Triple-Axis: Iran's Relations With Russia and China (Library of International Relations Book 86) by Ariane Tabatabai & Dina Esfandiary

Triple-Axis: Iran's Relations With Russia and China (Library of International Relations Book 86) by Ariane Tabatabai & Dina Esfandiary

Author:Ariane Tabatabai & Dina Esfandiary [Tabatabai, Ariane & Esfandiary, Dina]
Language: eng
Format: epub
Tags: International Relations, Comparative Politics, Political Science, Business & Economics, General
ISBN: 9781838609771
Google: rtuRDwAAQBAJ
Amazon: B07QG32SZV
Goodreads: 46036028
Publisher: I.B. Tauris
Published: 2018-07-30T00:00:00+00:00


Building an Army and Overcoming the Arms Embargo

Russia and China's willingness to work with Iran is important because of the arms embargo and sanctions that limit Tehran's arms procurement and defence cooperation. Following the failure of the first round of negotiations between Tehran and the Europeans on Iran's nuclear programme, the UN Security Council adopted resolution 1737 in December 2006. The resolution outlined an embargo on the export to and import from Iran of certain items and technology potentially related to nuclear weapons.42 While the resolution does not refer directly to conventional weapons, it includes missiles and other technologies that can be used for both conventional and military applications. When subsequent rounds of talks failed to produce an outcome, a 2010 UNSC Resolution expanded on the arms embargo outlined in UNSC Resolution 1737 and adopted conventional arms and ballistic missile embargoes against Iran in paragraphs 8 and 9 of the resolution.43 The resolution also provided that the embargoes would be lifted if Iran agreed to implement all measures related to previous Security Council resolutions and negotiate on its nuclear programme. As a result, the conventional and ballistic missile embargoes should have been lifted when Iran agreed to the Interim Agreement on its nuclear programme in 2013. Instead, they were maintained throughout the end of the negotiations and most importantly, in a significant concession by Iran, for another five years for the embargo on conventional weapons and eight years for the ballistic missile embargo – once the IAEA certifies that the country's nuclear programme is purely peaceful in nature.

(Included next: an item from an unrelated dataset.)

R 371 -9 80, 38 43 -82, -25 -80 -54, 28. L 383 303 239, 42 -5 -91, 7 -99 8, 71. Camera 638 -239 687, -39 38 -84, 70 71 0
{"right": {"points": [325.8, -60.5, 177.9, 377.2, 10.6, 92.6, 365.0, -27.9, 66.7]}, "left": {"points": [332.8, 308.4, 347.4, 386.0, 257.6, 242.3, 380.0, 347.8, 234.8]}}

As a result, until 2020 at the earliest, Iran's ability to purchase armaments and military gear will be subject to Security Council approval, which gives the permanent members of the Council veto power over such deals.44 While having to present the potential military sales to the Council is a nuisance, it was enough of a loophole for Russia and China to once again explore the sale of military hardware to Iran, which Tehran cannot get from any other serious providers because of its status as a pariah state. US and other unilateral sanctions on the purchase of weapons and ballistic missile parts will likely remain unless individual states decide otherwise. But once the stated five and eight years for conventional weapons and ballistic missiles respectively elapse, Iran will be free to purchase whatever military and missile kit it wants from the international market. This will likely provide a significant boost to Russian and Chinese sales of military arsenal to Iran, given their history of collaboration in this field and the existing links between their military industrial complexes, most notably with Russia. Moreover, while other states may still refrain from providing the Islamic Republic with weapons and military equipment, Russia and China have no qualms doing so. In fact, the post-JCPOA fanfare surrounding military cooperation between Iran and China, on the one hand, and Iran and Russia, on the other, suggest as much.